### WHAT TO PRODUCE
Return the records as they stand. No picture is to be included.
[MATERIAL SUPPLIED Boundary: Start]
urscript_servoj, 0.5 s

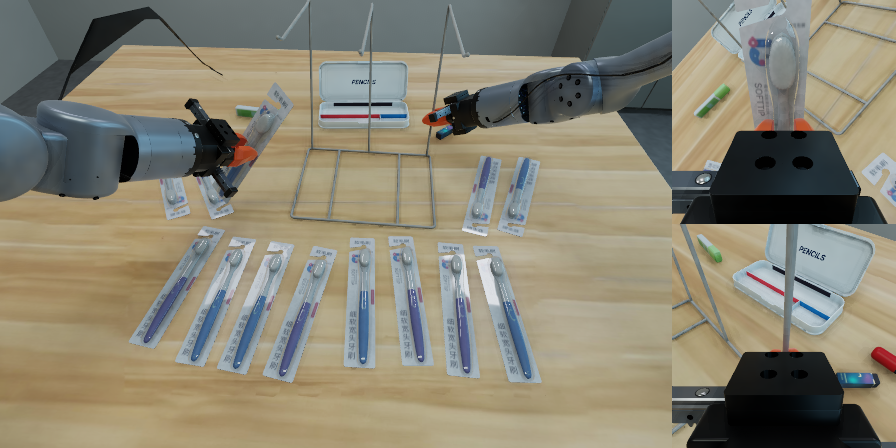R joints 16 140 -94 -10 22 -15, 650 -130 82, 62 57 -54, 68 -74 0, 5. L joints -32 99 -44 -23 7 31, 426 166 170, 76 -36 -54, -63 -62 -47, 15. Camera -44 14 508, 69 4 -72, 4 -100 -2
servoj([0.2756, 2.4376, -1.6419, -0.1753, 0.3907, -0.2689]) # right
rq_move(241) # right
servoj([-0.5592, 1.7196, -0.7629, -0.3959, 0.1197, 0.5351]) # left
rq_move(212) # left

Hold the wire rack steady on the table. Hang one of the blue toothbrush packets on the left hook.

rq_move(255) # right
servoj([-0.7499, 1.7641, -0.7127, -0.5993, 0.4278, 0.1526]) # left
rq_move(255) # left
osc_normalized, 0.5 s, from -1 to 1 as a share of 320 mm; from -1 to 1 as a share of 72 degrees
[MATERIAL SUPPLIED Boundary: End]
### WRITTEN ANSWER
urscript_servoj, 0.5 s

R joints 16 140 -94 -10 22 -15, 650 -130 82, 62 57 -54, 68 -74 0, 5. L joints -32 99 -44 -23 7 31, 426 166 170, 76 -36 -54, -63 -62 -47, 15. Camera -44 14 508, 69 4 -72, 4 -100 -2
servoj([0.2756, 2.4376, -1.6419, -0.1753, 0.3907, -0.2689]) # right
rq_move(241) # right
servoj([-0.5592, 1.7196, -0.7629, -0.3959, 0.1197, 0.5351]) # left
rq_move(212) # left

Hold the wire rack steady on the table. Hang one of the blue toothbrush packets on the left hook.

rq_move(255) # right
servoj([-0.7499, 1.7641, -0.7127, -0.5993, 0.4278, 0.1526]) # left
rq_move(255) # left
osc_normalized, 0.5 s, from -1 to 1 as a share of 320 mm; from -1 to 1 as a share of 72 degrees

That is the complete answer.